(This January 5 story refiles to clarify in 5th paragraph that ambulance delay occurred at a separate hospital)
MISSION VIEJO, Calif. (Reuters) – Southern California is so overwhelmed with coronavirus cases that patients are backed up trying to get into hospitals, and corpses get stuck in another logjam once they leave.
At one hospital in Orange County, ambulances loaded with patients are lining up outside waiting for space in the intensive care unit, and COVID-19 patients fill the emergency room hallway.
In nearby Los Angeles County, where people are dying of the disease at the rate of one every eight minutes, and other hard-hit areas, refrigerated trailers will be brought in to provide extra corpse-storage capacity.
“When we get filled up with COVID patients, we can’t take care of the community in general,” said Dr. Jim Keany, 54, the managing partner for emergency physicians at Providence Mission Hospital in Mission Viejo. “Every bed is full, every nurse and doctor is occupied taking care of COVID patients.”
One patient waited in the ambulance more than five hours at another nearby hospital before being admitted, Keany said.
Despite strict stay-at-home measures that were fortified across most of the state last month, California, the most populous state with nearly 40 million people, leads the United States with nearly 2.6 million COVID-19 cases, over a million more than the next state, according to a Reuters tally of official data.

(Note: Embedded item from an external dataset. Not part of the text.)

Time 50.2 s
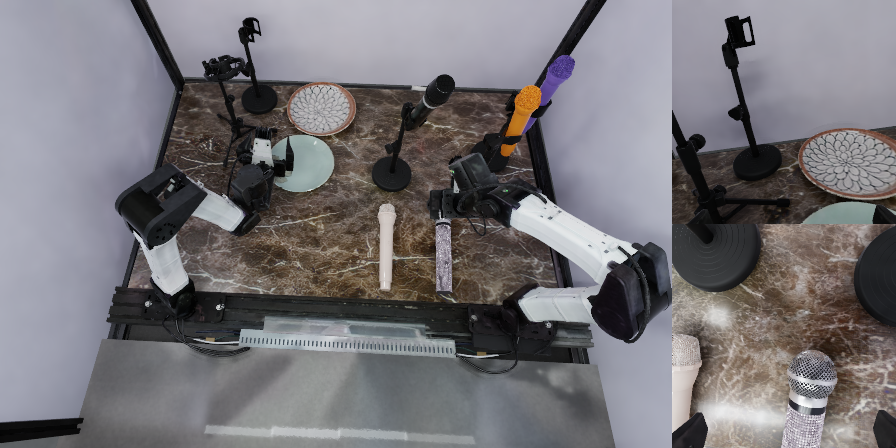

Its death toll of more than 28,000 trails only those of New York and Texas.
With the bodies accumulating, the California Office of Emergency Services said it has arranged to send 88 trailers to needy areas around the state.

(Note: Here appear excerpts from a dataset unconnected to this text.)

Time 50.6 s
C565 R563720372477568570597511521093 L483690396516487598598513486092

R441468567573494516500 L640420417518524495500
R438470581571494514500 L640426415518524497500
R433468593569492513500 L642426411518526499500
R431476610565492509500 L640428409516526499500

The Los Angeles County Coroner’s Office headquarters will receive 10 morgue trailers, in addition to 12 set up there in April, said spokeswoman Sarah Ardalani.
Orange County officials had previously allowed hospitals to divert patients elsewhere when they were full, but now that virtually all the hospitals have reached capacity that policy has been rescinded, resulting in long waits for treatment, Keany said.
“We are pushing our carpenters and facility people to an extreme in trying to build out space where we can manage patients,” Keany said.
Dr. Robert Goldberg, 44, a pulmonary and critical care physician at Providence Mission Hospital, called on the public to help reduce the threat by wearing masks, maintaining social distance and getting the vaccine once it becomes available.
“COVID is real. It’s life-threatening,” Goldberg said. “People of all ages are dying. We need to work together. We need to get through this together.”